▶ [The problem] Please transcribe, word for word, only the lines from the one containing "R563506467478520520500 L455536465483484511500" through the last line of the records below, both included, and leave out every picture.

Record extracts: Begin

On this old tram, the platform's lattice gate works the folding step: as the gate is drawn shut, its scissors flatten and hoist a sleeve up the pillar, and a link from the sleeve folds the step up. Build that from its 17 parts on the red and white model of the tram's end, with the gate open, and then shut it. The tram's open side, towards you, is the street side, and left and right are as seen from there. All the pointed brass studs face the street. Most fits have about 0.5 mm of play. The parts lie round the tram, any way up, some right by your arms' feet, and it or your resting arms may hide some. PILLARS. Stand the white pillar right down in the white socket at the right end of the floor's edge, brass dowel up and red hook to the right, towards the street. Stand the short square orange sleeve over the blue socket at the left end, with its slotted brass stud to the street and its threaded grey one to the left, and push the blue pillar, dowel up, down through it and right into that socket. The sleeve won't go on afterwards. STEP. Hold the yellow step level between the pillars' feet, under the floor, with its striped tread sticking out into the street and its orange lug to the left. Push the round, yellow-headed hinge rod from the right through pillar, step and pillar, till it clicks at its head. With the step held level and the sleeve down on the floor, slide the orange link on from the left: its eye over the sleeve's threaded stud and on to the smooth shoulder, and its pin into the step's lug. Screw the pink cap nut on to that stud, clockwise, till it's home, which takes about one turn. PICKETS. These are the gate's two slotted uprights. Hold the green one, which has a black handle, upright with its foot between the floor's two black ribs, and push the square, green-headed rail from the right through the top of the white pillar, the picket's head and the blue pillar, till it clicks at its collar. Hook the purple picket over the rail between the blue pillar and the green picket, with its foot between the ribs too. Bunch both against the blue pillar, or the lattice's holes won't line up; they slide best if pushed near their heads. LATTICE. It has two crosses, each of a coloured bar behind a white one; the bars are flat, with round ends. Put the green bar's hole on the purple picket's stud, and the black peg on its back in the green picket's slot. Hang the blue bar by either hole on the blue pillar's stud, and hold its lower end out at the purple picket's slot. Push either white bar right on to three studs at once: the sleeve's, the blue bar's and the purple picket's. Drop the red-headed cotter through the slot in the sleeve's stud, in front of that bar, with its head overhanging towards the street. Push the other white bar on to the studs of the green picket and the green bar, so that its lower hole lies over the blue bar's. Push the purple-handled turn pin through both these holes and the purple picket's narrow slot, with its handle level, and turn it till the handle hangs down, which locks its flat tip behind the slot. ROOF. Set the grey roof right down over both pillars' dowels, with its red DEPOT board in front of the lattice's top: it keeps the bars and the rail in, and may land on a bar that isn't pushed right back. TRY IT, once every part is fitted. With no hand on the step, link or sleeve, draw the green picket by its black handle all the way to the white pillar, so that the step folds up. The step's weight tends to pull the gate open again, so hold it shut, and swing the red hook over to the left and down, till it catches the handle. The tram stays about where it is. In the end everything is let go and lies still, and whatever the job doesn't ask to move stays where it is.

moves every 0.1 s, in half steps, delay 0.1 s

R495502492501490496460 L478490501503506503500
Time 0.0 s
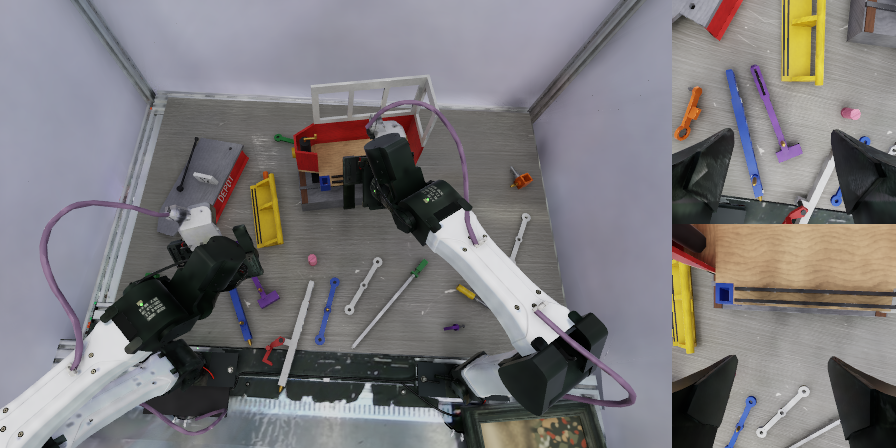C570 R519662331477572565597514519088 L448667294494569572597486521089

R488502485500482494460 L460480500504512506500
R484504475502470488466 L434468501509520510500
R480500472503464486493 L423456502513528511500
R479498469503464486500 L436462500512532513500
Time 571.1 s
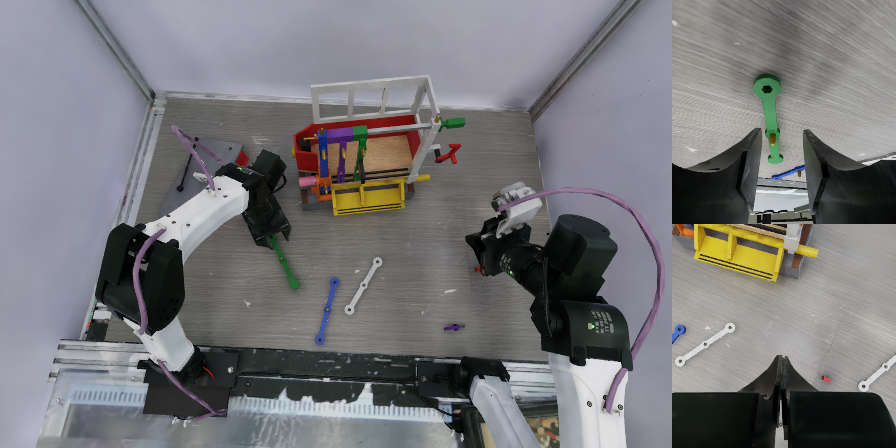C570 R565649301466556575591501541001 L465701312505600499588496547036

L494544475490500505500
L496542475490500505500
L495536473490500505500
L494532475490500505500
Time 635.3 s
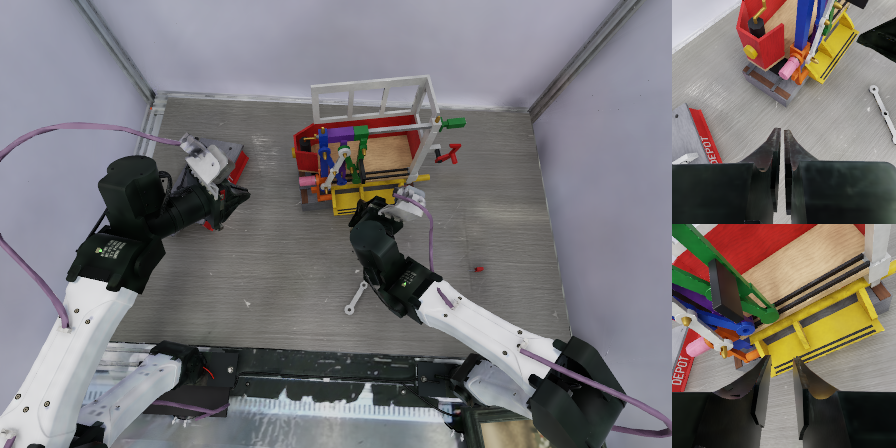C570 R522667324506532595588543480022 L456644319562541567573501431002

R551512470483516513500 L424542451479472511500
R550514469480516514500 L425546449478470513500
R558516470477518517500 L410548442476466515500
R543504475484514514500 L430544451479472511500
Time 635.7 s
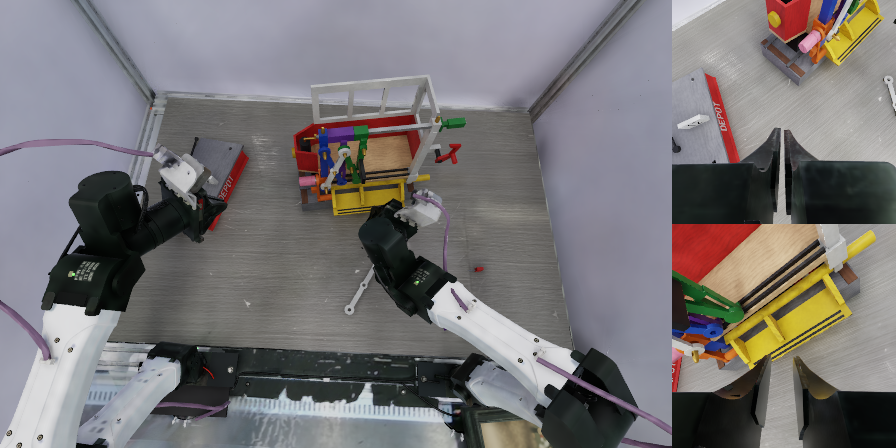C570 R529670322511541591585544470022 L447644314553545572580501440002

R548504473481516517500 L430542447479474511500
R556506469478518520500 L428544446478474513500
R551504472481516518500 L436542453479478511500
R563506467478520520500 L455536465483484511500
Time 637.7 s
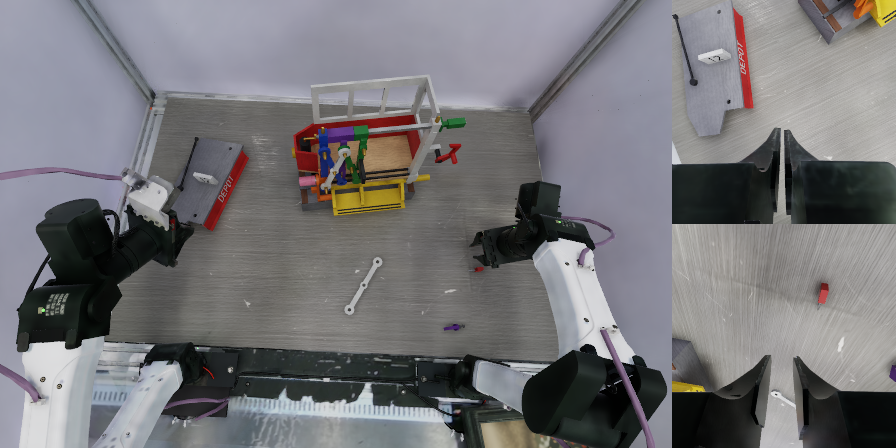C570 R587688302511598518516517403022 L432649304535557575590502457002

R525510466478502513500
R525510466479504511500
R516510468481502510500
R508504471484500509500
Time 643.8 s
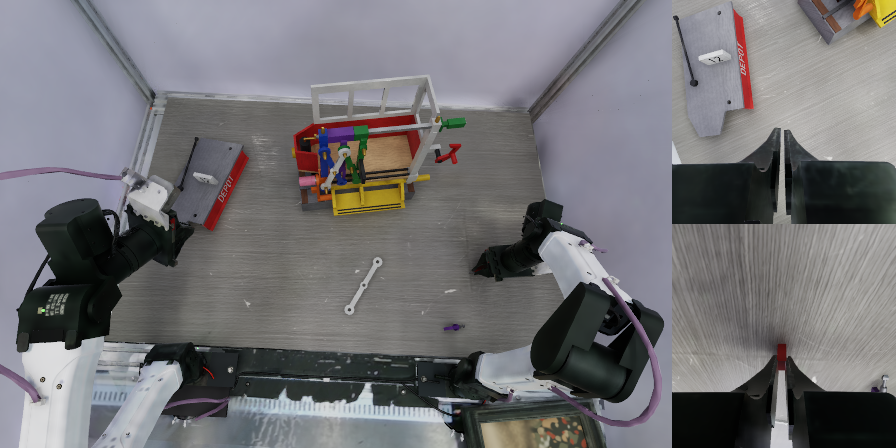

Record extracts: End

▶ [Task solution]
R563506467478520520500 L455536465483484511500
Time 637.7 s
C570 R587688302511598518516517403022 L432649304535557575590502457002

R525510466478502513500
R525510466479504511500
R516510468481502510500
R508504471484500509500
Time 643.8 s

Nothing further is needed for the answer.